Wednesday, June 8, 2011

The land of perpetual winter?

It seems ICEland is living up to its name lately.



As my fellow expats in Iceland are so painfully aware, we've been having a bit of a cold snap here on The Rock. Actually, "a bit" is an understatement. It's just fucking cold.

While it's true that no one visits or moves to Iceland for the weather (except maybe people with heat sensitivity or excessive sweating) this is just getting ridiculous. It has barely cracked 10 degrees C (50 degrees F) since one glorious week in the beginning of May.
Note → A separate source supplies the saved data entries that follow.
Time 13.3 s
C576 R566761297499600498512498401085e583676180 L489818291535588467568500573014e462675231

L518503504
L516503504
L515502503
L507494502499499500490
As I write this post it is a balmy 6 degrees.

The biggest problem is that the last two summers have been "unusually nice" (as many Icelanders have told me) and so by comparison, this summer is not living up to the new high expectations.

Now, I'm not one to obsess about the weather because I'm holed up in an office most days but I've since taken up a crazy hobby of training for a half-marathon in August. And you know what? Cold, rainy, windy weather ain't good for the joints and muscles. Nope. I was forced last week to buy fleece-lined "winter running tights" at an excessively inflated Icelandic price. (12000 ISK for 50 Euro tights.)
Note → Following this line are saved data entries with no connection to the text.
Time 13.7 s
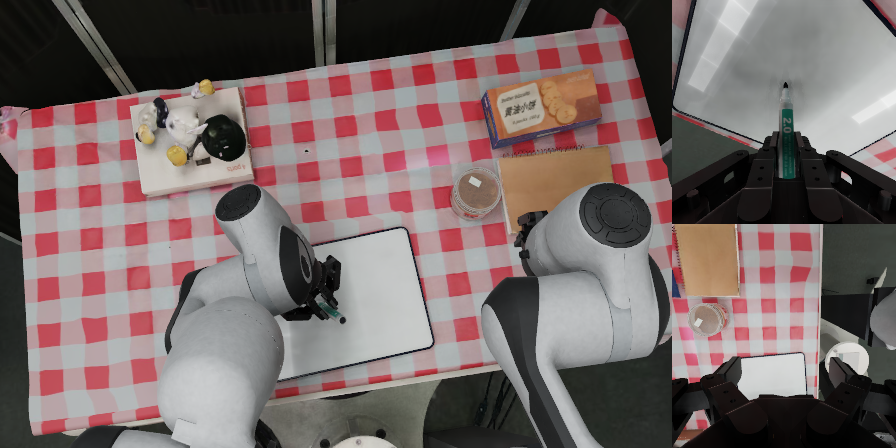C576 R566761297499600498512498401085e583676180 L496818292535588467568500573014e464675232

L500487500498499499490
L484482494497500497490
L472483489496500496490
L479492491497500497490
One of my old college buddies and Facebook friends recently posted a haiku she wrote about the heatwave that's steaming up Wisconsin. In response, I wrote this about our sorry excuse of a summer here:

Cold is getting old
Waking up with stiff ankle
Not my cup of tea


This probably doesn't need to be explained, but I was never a poetry major in college.

Saturday, February 12, 2011

Global warming: taking a toll on the Icelandic farming industry...

...causing the hot, steamy farmers to sit around nude in haystacks:
"You can leave your hat on..."
The original image source and article can be found at: http://www.dv.is/frettir/2011/2/9/allsberir-baendur-fara-alla-leid-med-fullri-reisn/

BONUS POINTS for the first person who comments on this post with the Google Translate version of the headline. (It's hilarious--many LOLz guaranteed.) Try it now at Google Translate.

EXTRA BONUS POINTS for coming up with a creative new caption for this photo. Go!

Note: After posting this, I found a condensed English version of this story at Iceland Review. In a nutshell, farming and tourism haven't too lucrative for these guys so they've resorted to Plan B. Oh, and ladies -- there will be a calender too! 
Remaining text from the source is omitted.